14.          Related Party Transactions

The Company recorded other income of $186,000 and $319,000 for the three months ended June 30, 2020 and 2019, respectively, and $316,000 and $484,000 for the six months ended June 30, 2020 and 2019, respectively, under service contracts with a stockholder. The Company had a receivable from the stockholder at June 30, 2020 and December 31, 2019 of $0 and $121,000, respectively.

The Company recorded expense of $301,000 and $351,000 during the three months ended June 30, 2020 and 2019, respectively, and $734,000 and $732,000 for the six months ended June 30, 2020 and 2019, respectively, related to intellectual property and other legal services performed by a related party. The Company owed $126,000 and $69,000 to the related party at June 30, 2020 and December 31, 2019, respectively.

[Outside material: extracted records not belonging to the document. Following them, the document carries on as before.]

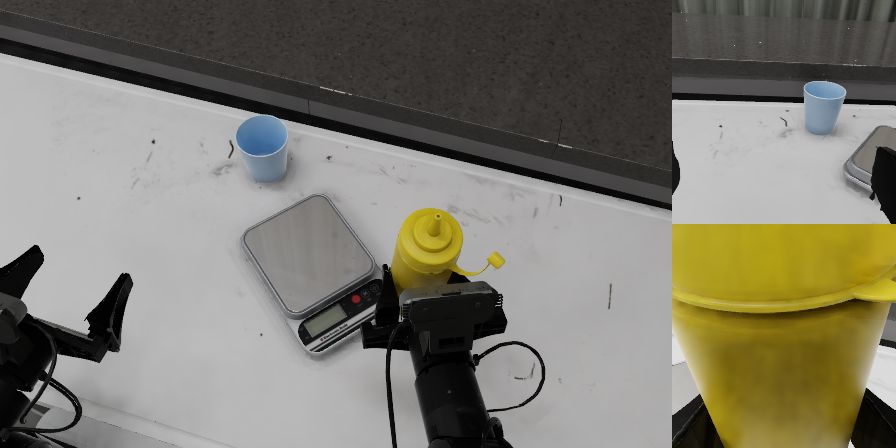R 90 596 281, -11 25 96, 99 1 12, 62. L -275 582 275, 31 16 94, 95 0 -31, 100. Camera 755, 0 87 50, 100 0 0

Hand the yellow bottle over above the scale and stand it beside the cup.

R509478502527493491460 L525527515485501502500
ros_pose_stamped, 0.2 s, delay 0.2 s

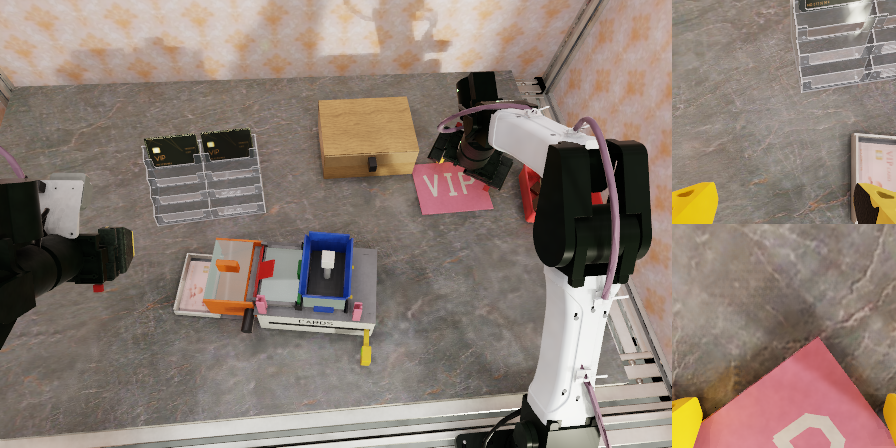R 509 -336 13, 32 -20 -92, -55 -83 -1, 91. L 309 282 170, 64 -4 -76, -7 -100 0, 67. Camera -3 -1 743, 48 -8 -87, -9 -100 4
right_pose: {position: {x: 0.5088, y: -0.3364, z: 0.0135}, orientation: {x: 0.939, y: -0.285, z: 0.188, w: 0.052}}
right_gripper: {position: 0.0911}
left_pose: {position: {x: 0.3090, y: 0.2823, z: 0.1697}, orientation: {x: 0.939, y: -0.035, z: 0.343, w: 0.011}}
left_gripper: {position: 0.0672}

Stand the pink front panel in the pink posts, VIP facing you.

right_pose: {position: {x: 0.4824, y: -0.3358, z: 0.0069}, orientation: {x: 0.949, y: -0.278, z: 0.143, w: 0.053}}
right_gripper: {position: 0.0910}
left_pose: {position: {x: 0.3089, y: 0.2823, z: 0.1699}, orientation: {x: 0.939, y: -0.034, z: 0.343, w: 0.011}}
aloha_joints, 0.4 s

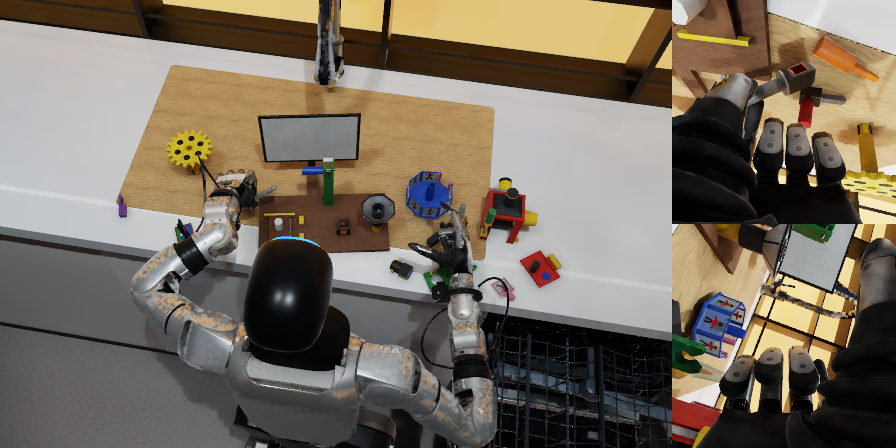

The Company recorded expense of $0.5 million and $1.6 million during the three months ended June 30, 2020 and 2019, respectively, and $1.0 million and $2.0 million for the six months ended June 30, 2020 and 2019, respectively, related to legal services performed by a related party. The Company owed $351,000 and $186,000 to the related party at June 30, 2020 and December 31, 2019, respectively.

The Company recorded research and development expense of $62,000 and $106,000 during the three months ended June 30, 2020 and 2019, respectively, and $127,000 and $213,000 for the six months ended June 30, 2020 and 2019, respectively, under consulting agreements with two members of the Company’s board of directors. On August 22, 2019, one of the two members provided the Company with notice of his resignation from the Company’s Board of Directors. The Company owed $12,000 and $73,000 to the members of the Company’s board of directors at June 30, 2020 and December 31, 2019, respectively.

15.          Subsequent Events

The Company has evaluated subsequent events that may require adjustments to or disclosure in the unaudited interim condensed consolidated financial statements through August 12, 2020, the date on which the unaudited interim condensed consolidated financial statements were available to be issued.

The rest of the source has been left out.